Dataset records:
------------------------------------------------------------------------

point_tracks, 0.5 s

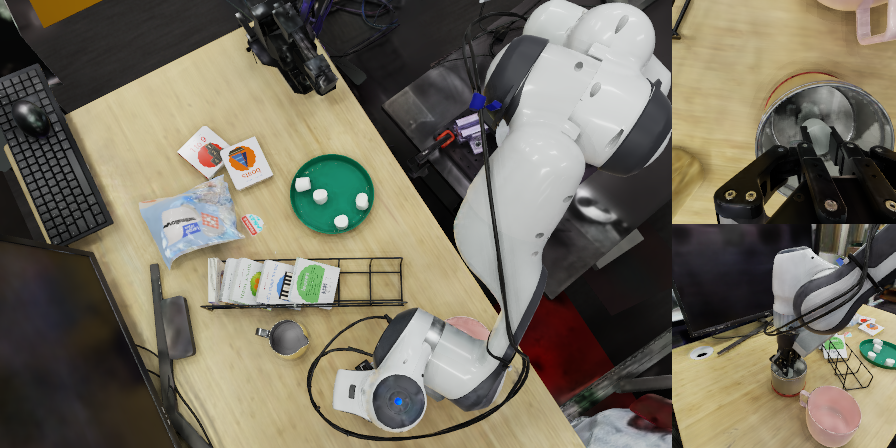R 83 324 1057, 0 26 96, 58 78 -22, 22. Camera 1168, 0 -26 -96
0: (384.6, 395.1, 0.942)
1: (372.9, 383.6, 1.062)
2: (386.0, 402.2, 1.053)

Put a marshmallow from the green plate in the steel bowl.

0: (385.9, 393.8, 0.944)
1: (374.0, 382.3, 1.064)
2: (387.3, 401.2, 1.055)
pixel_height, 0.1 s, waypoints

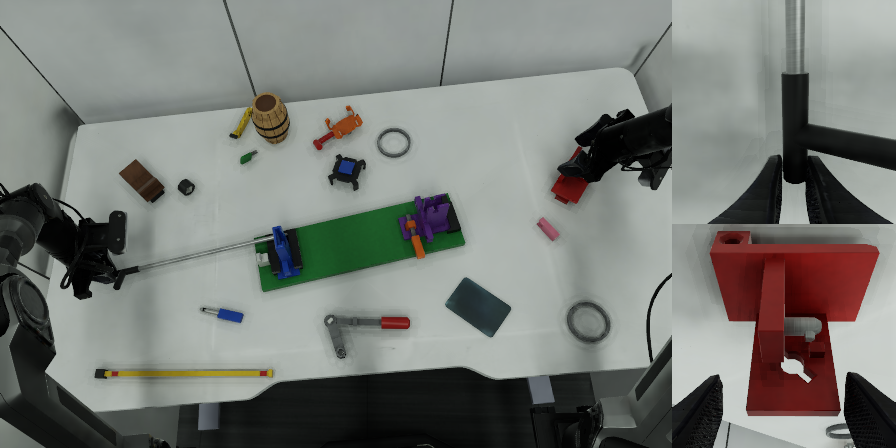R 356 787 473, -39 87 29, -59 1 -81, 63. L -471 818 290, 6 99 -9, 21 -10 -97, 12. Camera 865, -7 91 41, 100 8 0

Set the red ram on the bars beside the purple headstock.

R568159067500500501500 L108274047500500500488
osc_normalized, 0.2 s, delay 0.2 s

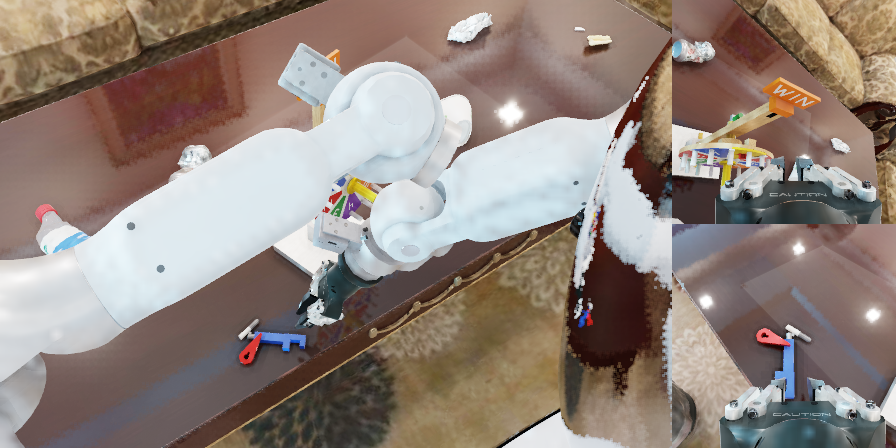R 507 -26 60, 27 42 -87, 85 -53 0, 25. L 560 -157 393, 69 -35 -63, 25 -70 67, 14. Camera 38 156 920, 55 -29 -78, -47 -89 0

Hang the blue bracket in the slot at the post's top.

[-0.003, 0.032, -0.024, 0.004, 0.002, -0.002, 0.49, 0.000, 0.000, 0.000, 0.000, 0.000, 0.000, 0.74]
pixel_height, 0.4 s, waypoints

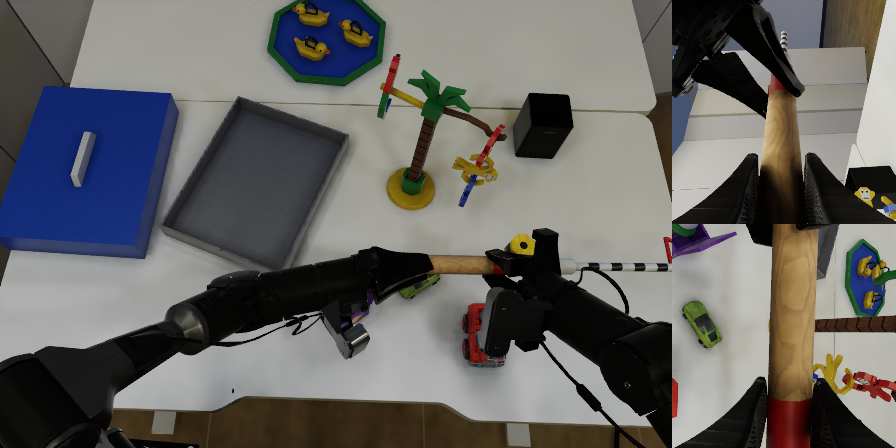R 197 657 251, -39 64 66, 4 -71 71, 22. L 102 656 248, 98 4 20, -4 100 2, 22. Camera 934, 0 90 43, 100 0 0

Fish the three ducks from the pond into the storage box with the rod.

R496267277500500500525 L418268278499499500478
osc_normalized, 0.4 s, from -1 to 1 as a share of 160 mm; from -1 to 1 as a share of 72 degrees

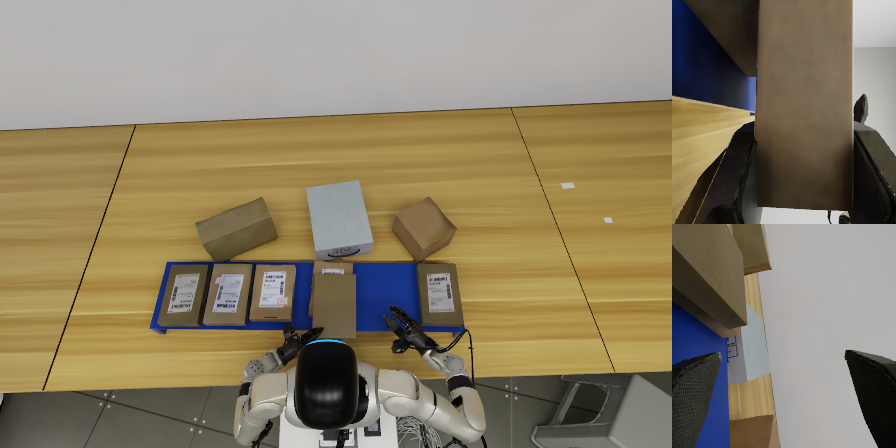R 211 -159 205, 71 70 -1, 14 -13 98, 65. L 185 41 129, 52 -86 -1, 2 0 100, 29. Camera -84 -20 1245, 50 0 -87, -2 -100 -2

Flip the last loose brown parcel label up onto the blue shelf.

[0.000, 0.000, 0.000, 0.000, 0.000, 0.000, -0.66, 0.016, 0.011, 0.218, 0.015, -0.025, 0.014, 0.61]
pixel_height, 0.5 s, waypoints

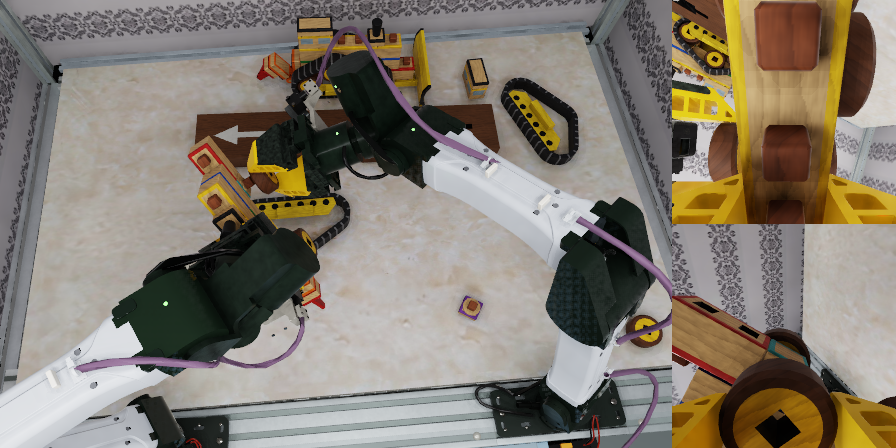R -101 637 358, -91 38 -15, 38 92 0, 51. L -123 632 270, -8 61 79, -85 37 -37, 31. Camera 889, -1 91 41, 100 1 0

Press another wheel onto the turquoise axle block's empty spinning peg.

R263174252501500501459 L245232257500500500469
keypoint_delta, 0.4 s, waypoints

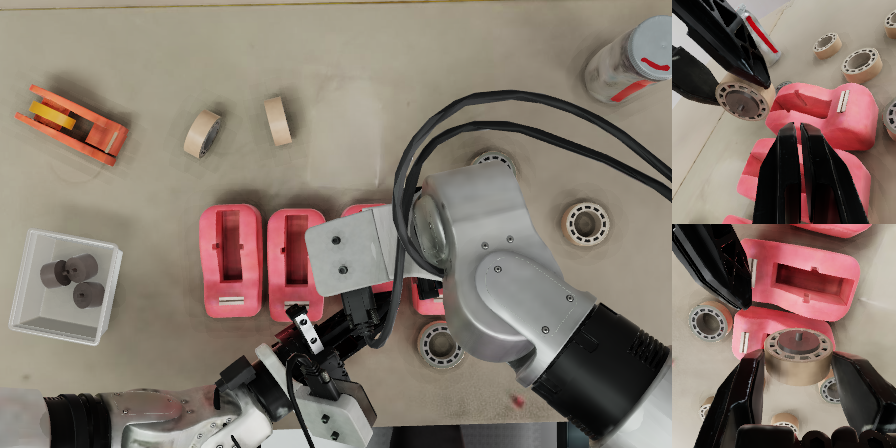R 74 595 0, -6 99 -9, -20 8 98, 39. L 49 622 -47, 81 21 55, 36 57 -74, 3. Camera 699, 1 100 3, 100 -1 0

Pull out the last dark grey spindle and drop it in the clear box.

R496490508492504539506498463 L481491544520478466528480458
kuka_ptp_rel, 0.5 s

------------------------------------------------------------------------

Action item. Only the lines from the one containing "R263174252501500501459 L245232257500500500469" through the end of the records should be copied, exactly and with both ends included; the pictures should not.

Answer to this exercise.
R263174252501500501459 L245232257500500500469
keypoint_delta, 0.4 s, waypoints

R 74 595 0, -6 99 -9, -20 8 98, 39. L 49 622 -47, 81 21 55, 36 57 -74, 3. Camera 699, 1 100 3, 100 -1 0

Pull out the last dark grey spindle and drop it in the clear box.

R496490508492504539506498463 L481491544520478466528480458
kuka_ptp_rel, 0.5 s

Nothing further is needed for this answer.